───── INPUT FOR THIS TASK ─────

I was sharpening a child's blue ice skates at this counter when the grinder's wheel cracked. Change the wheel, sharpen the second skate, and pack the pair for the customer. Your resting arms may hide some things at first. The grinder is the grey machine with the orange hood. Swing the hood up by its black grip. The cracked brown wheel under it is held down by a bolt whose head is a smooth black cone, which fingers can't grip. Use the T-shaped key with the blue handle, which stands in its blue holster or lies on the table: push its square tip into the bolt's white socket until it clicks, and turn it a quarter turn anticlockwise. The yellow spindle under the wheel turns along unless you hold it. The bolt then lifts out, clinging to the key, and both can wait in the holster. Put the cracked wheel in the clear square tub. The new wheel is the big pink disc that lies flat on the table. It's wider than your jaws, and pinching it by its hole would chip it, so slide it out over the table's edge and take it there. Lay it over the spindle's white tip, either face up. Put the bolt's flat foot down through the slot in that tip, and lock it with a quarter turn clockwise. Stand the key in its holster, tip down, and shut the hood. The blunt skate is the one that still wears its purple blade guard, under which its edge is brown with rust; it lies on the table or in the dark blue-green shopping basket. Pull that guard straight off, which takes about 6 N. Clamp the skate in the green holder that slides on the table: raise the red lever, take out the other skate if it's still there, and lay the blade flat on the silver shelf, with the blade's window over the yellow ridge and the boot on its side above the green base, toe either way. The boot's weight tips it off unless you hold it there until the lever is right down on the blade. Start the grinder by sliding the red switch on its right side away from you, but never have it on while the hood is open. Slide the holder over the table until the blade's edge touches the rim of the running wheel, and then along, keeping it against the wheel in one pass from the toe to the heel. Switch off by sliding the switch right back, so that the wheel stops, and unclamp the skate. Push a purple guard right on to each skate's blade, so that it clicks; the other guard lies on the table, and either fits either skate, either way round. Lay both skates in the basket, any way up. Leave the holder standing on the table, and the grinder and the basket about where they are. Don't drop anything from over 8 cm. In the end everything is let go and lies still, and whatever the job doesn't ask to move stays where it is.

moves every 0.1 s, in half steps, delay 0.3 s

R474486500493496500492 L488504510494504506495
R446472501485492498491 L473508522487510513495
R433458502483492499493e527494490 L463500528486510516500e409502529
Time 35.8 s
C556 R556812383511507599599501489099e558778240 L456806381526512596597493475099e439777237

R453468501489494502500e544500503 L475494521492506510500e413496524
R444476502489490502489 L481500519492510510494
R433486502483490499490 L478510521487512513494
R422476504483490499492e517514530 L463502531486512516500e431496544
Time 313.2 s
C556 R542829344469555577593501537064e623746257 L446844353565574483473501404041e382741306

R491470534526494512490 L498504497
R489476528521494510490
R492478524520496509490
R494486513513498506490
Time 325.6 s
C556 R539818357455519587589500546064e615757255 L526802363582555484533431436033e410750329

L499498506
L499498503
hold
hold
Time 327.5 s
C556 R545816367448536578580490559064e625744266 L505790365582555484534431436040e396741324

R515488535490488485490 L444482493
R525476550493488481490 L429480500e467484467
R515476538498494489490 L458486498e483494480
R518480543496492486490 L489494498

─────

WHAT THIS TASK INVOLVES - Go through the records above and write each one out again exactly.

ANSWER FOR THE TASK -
I was sharpening a child's blue ice skates at this counter when the grinder's wheel cracked. Change the wheel, sharpen the second skate, and pack the pair for the customer. Your resting arms may hide some things at first. The grinder is the grey machine with the orange hood. Swing the hood up by its black grip. The cracked brown wheel under it is held down by a bolt whose head is a smooth black cone, which fingers can't grip. Use the T-shaped key with the blue handle, which stands in its blue holster or lies on the table: push its square tip into the bolt's white socket until it clicks, and turn it a quarter turn anticlockwise. The yellow spindle under the wheel turns along unless you hold it. The bolt then lifts out, clinging to the key, and both can wait in the holster. Put the cracked wheel in the clear square tub. The new wheel is the big pink disc that lies flat on the table. It's wider than your jaws, and pinching it by its hole would chip it, so slide it out over the table's edge and take it there. Lay it over the spindle's white tip, either face up. Put the bolt's flat foot down through the slot in that tip, and lock it with a quarter turn clockwise. Stand the key in its holster, tip down, and shut the hood. The blunt skate is the one that still wears its purple blade guard, under which its edge is brown with rust; it lies on the table or in the dark blue-green shopping basket. Pull that guard straight off, which takes about 6 N. Clamp the skate in the green holder that slides on the table: raise the red lever, take out the other skate if it's still there, and lay the blade flat on the silver shelf, with the blade's window over the yellow ridge and the boot on its side above the green base, toe either way. The boot's weight tips it off unless you hold it there until the lever is right down on the blade. Start the grinder by sliding the red switch on its right side away from you, but never have it on while the hood is open. Slide the holder over the table until the blade's edge touches the rim of the running wheel, and then along, keeping it against the wheel in one pass from the toe to the heel. Switch off by sliding the switch right back, so that the wheel stops, and unclamp the skate. Push a purple guard right on to each skate's blade, so that it clicks; the other guard lies on the table, and either fits either skate, either way round. Lay both skates in the basket, any way up. Leave the holder standing on the table, and the grinder and the basket about where they are. Don't drop anything from over 8 cm. In the end everything is let go and lies still, and whatever the job doesn't ask to move stays where it is.

moves every 0.1 s, in half steps, delay 0.3 s

R474486500493496500492 L488504510494504506495
R446472501485492498491 L473508522487510513495
R433458502483492499493e527494490 L463500528486510516500e409502529
Time 35.8 s
C556 R556812383511507599599501489099e558778240 L456806381526512596597493475099e439777237

R453468501489494502500e544500503 L475494521492506510500e413496524
R444476502489490502489 L481500519492510510494
R433486502483490499490 L478510521487512513494
R422476504483490499492e517514530 L463502531486512516500e431496544
Time 313.2 s
C556 R542829344469555577593501537064e623746257 L446844353565574483473501404041e382741306

R491470534526494512490 L498504497
R489476528521494510490
R492478524520496509490
R494486513513498506490
Time 325.6 s
C556 R539818357455519587589500546064e615757255 L526802363582555484533431436033e410750329

L499498506
L499498503
hold
hold
Time 327.5 s
C556 R545816367448536578580490559064e625744266 L505790365582555484534431436040e396741324

R515488535490488485490 L444482493
R525476550493488481490 L429480500e467484467
R515476538498494489490 L458486498e483494480
R518480543496492486490 L489494498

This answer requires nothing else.